I read you question like this
"Given input of n numbers from domain D, what is the fastest way to write down sorted input of those n numbers, provided that you can store only k numbers (k < n) in memory? Provide algorithm for n = 10000, k = 1000."
Note, in your question you say that domain D is a range from 1 to 10000. I believe that is an oversimplification. With n = 10000 and input being a range (no repetition), this becomes trivial as you will know exactly where each number should be written in the sorted file.
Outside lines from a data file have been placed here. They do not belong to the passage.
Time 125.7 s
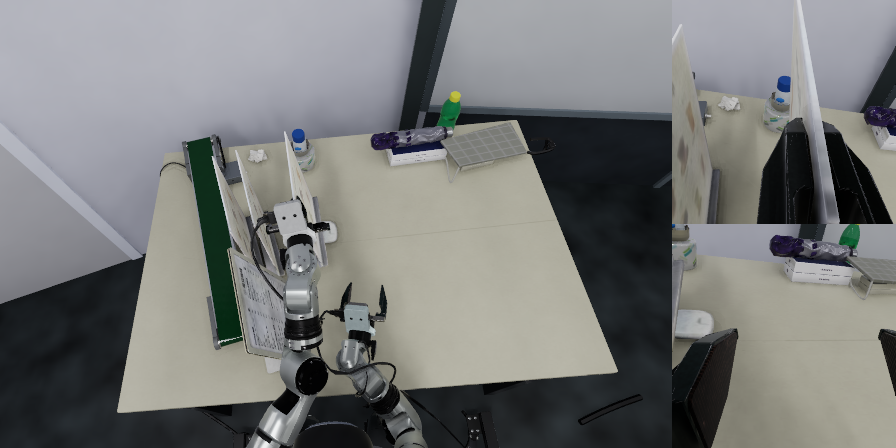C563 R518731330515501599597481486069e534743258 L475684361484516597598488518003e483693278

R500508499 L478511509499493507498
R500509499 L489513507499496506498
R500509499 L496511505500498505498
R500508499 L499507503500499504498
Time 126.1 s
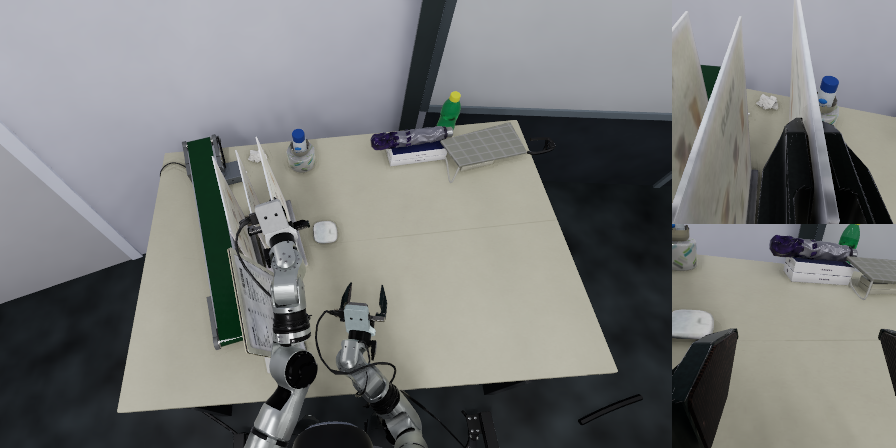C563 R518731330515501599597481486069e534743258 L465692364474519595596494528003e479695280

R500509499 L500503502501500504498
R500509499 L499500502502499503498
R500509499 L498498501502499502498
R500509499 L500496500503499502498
Furthermore you know exactly what are the contents of that file and you don't have to write it at all and you don't have to read the input. :D
Now if the N(D) is not equal n or if you allow repetition then the problem becomes a bit more interesting.
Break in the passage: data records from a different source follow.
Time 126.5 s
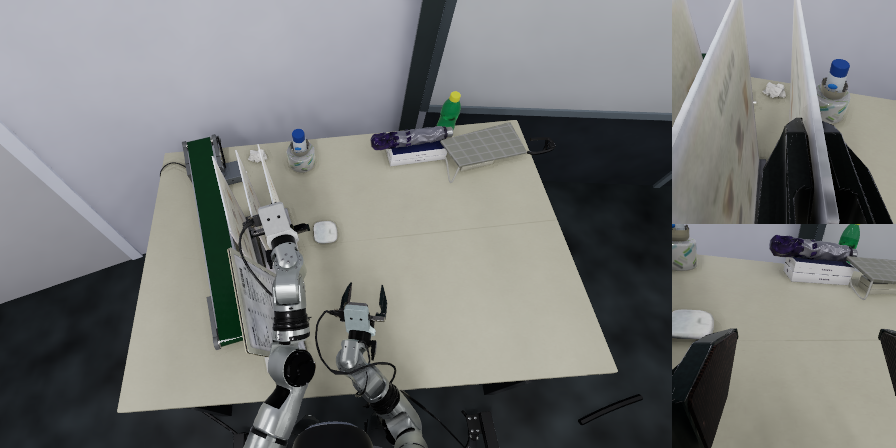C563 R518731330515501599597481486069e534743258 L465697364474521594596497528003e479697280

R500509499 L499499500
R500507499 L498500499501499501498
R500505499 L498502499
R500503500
If the memory is limited, I think the intuitive approach is to do this:
1st approach
Reading the input you will be able to sort at most k1 elements before writing them down, where k1 is the number of element which will require k elements in memory to be sorted.
You will end up with f = (n div k1) + 1 files which are internally sorted.
Then you will need to read from f files and merge the partially sorted data writing them down into a final file.
Different sorts have different memory requirements and will produce a different number of partially sorted files that will have to be merged.
Merging more files will require more memory because you will not know in which file you can find the next number.
2nd approach
Another approach is, as you suggest, to know in which file you can find the next number. It is like putting them in buckets based on their size (distributing the sort by classifying), but the problem there is that unless you know how is your data distributed it will not be easy to determine the range of each bucket.
The size of each bucket should be again k1 for least number of files.
Assuming that you know something about your data distribution this could be done, otherwise you will need another pass over your data to establish the cutting points.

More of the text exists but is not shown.